About Cindy Motter

Cindy Motter:Food Writer, Recipe Developer & Storyteller

Some days, when the house is still and the Oregon pines are brushing against the windows, I can hear the faint hum of my grandmother’s kitchen. It’s funny how memory travels the smell of warm bread, the scrape of a wooden spoon, the soft laughter of family leaning close around a table. Those small sounds shaped me long before I knew I’d spend my life writing about food, stories, and the quiet rituals that hold families together.

My name is Cindy Motter, and I’m the writer, recipe developer, and resident storyteller here at MisterRecipes.com a space that began as a humble notebook of family dishes and somehow grew into a living archive of moments, meals, and meaning.

I was born in 1983, raised in a tangle of Midwestern simplicity and Eastern European heritage, where every recipe came with a story and every story had a little flour on it. Today, I live in Bend, Oregon, with my husband Ethan a graphic designer with a photographer’s eye and our two kids, Olivia and James, who have strong opinions about everything from soup texture to cookie softness. Our home doubles as my test kitchen, writing nook, and the place where most of my memories start (usually with a sink full of dishes).

How MisterRecipes Began

When I launched MisterRecipes back in 2013, I didn’t intend to create a magazine-style publication or a digital cookbook. I simply wanted a place to keep the stories behind the recipes the ones that didn’t fit on index cards or in neat recipe boxes.
Over time, readers gravitated to the essays I call “Stories from the Skillet” little narrative windows where a memory leads the way into a recipe. A snowstorm that turns into a pot of chowder. A hard year softened by banana bread. A Sunday roast becoming a lesson in slowing down.

Food isn’t just food here.

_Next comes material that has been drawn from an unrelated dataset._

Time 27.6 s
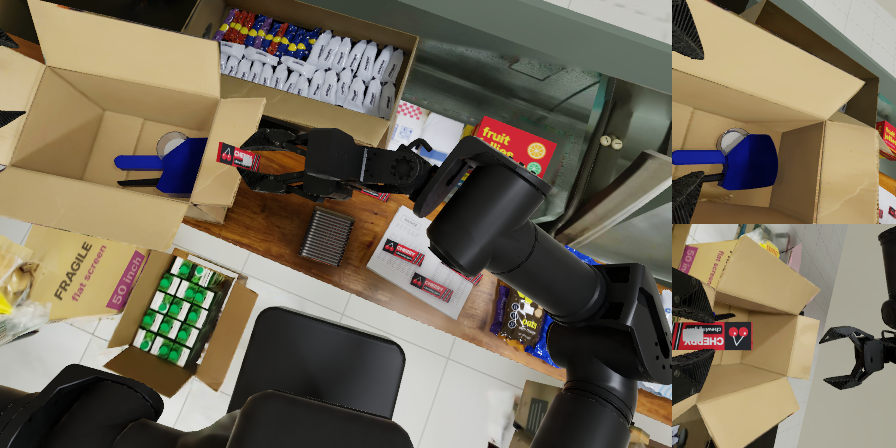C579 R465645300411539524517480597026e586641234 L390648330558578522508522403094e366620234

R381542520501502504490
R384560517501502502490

It’s emotion, history, gratitude, grief, resilience, and the beautiful everyday practice of caring for one another.

My Writing Philosophy

I’ve never believed recipes should be cold instructions. I see them as letters little conversations between the writer and the cook, the cook and the moment.

My style leans toward:

  • Warm, memoir-like intros
  • Sensory details: the hiss of butter, the glow of honey
  • Honest, reflective pacing
  • A touch of gentle humor
  • And always, a human heartbeat underneath

I like to think of my prose as a quiet kitchen light left on for anyone who needs it.

As I often tell new readers:
“I don’t chase perfection in food I chase connection.”

What I Cook

My culinary style is what I call “modern comfort food with roots.”
The dishes I write about most often blend:

  • Familiar American home-cooking
  • Soft nods to my Eastern European family lineage
  • Local Oregon produce
  • A deep love for slow, mindful cooking

Some of my readers’ favorite recipes are the ones that carry a little story in their apron pocket: Rosemary Honey Roast Chicken, Sweet Corn Chowder with Smoked Paprika, and Chocolate Espresso Banana Bread the one I bake whenever life feels too loud.

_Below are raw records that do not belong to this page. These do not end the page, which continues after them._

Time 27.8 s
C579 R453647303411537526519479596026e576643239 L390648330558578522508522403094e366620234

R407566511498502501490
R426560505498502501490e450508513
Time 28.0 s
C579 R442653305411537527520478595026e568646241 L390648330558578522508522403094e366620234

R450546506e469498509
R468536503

Writing, Life & Everything In Between

When I’m not developing recipes or editing stories, you’ll usually find me:

  • Testing bread dough while the kids do homework
  • Walking under the tall pines with Ethan, talking about light, angles, and dinner
  • Collecting small moments that will someday grow into essays
  • Or simply sitting at my kitchen table, letting soup simmer and thoughts settle

My upcoming collection, “Everyday Gratitude: A Year in the Kitchen,” gathers many of those reflections — the tiny truths I’ve learned while stirring, chopping, burning, fixing, and beginning again.

Why I Write

Food is my language.
Writing is how I translate it.

Both have taught me that comfort isn’t found in grand gestures it’s found in the everyday act of feeding the ones we love, ourselves included.

If you’re new here, welcome. Truly.
I hope you’ll stay awhile, read a story, cook something warm, and maybe find a piece of your own life between the lines.